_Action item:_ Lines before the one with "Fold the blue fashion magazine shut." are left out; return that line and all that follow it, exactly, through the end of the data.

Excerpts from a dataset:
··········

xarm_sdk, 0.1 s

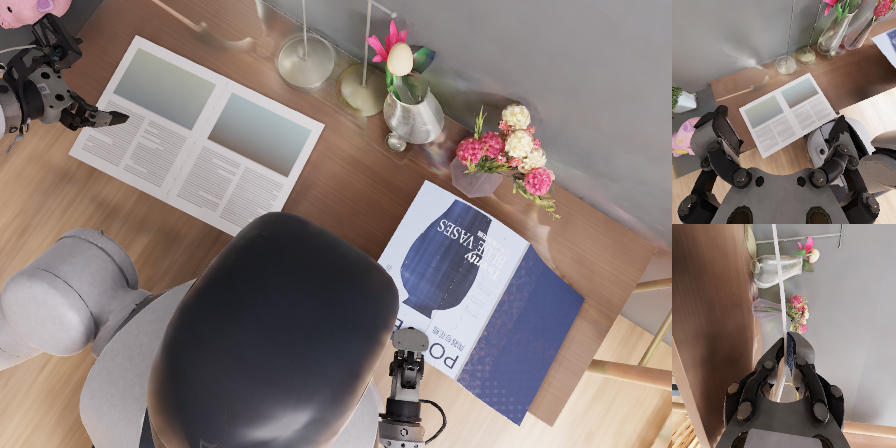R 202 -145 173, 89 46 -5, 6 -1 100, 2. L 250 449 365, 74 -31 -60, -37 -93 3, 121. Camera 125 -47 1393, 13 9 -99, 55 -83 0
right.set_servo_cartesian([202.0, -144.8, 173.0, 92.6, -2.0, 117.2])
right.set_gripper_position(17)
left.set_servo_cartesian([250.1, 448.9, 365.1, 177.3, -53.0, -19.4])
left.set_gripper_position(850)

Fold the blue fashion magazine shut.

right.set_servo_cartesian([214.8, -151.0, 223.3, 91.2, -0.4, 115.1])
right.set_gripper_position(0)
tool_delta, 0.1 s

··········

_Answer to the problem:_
Fold the blue fashion magazine shut.

right.set_servo_cartesian([214.8, -151.0, 223.3, 91.2, -0.4, 115.1])
right.set_gripper_position(0)
tool_delta, 0.1 s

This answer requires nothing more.